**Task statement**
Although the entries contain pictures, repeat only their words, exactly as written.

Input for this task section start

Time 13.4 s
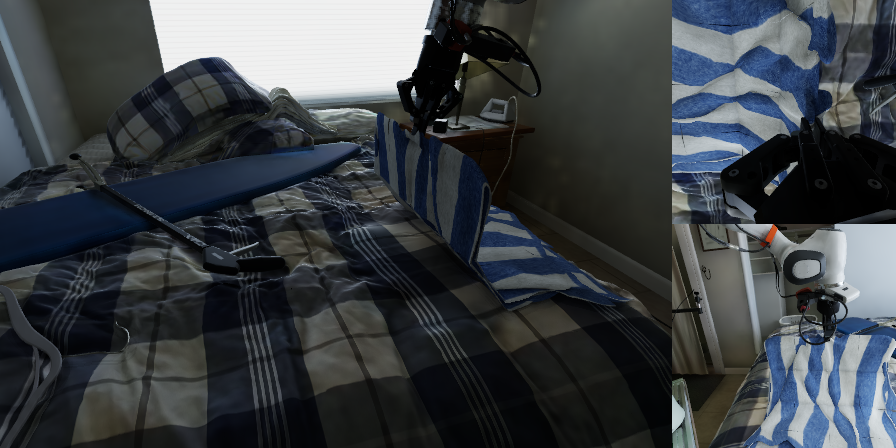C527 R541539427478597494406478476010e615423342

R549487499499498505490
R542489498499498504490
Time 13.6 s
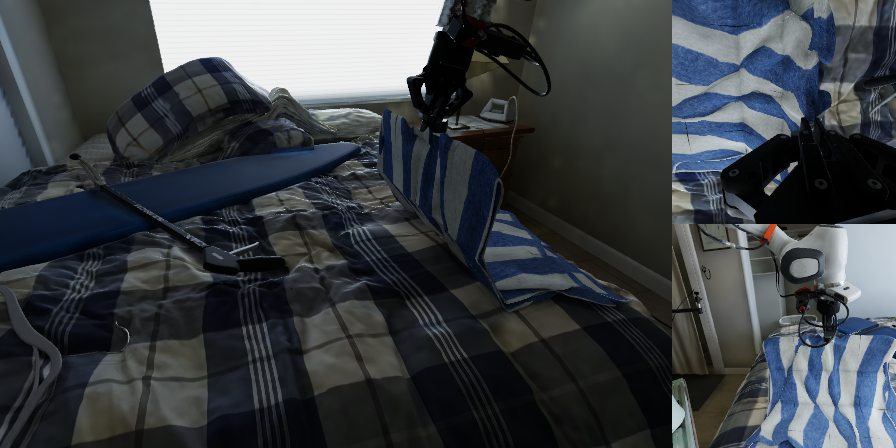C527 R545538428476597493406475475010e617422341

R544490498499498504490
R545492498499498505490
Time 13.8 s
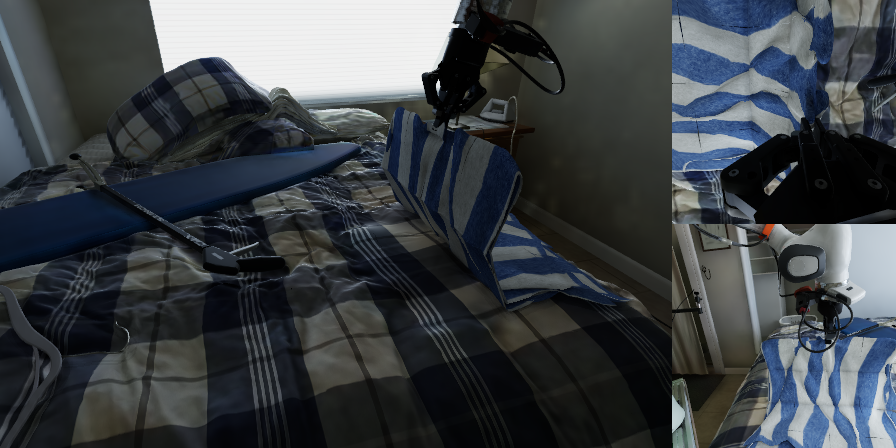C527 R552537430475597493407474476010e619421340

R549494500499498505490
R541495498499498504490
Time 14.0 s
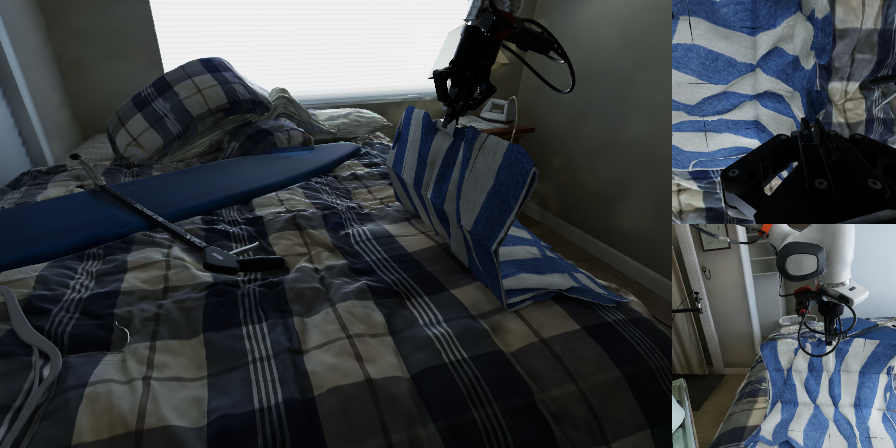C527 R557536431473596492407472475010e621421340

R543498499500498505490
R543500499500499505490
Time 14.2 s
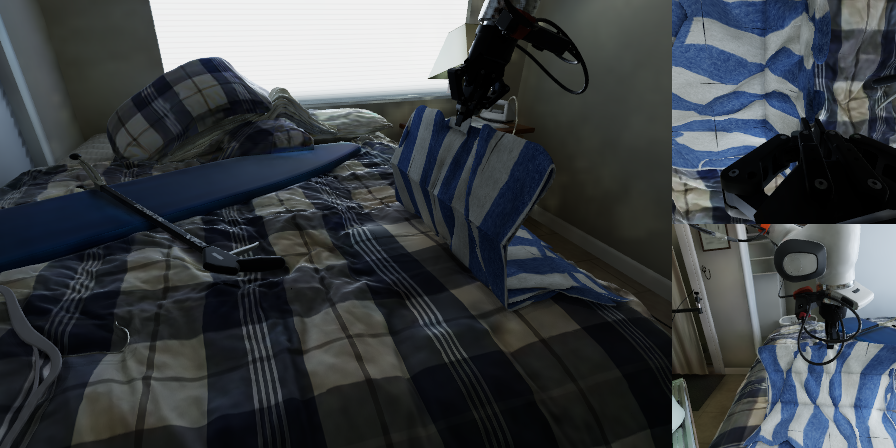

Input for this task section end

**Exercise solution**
Time 13.4 s
C527 R541539427478597494406478476010e615423342

R549487499499498505490
R542489498499498504490
Time 13.6 s
C527 R545538428476597493406475475010e617422341

R544490498499498504490
R545492498499498505490
Time 13.8 s
C527 R552537430475597493407474476010e619421340

R549494500499498505490
R541495498499498504490
Time 14.0 s
C527 R557536431473596492407472475010e621421340

R543498499500498505490
R543500499500499505490
Time 14.2 s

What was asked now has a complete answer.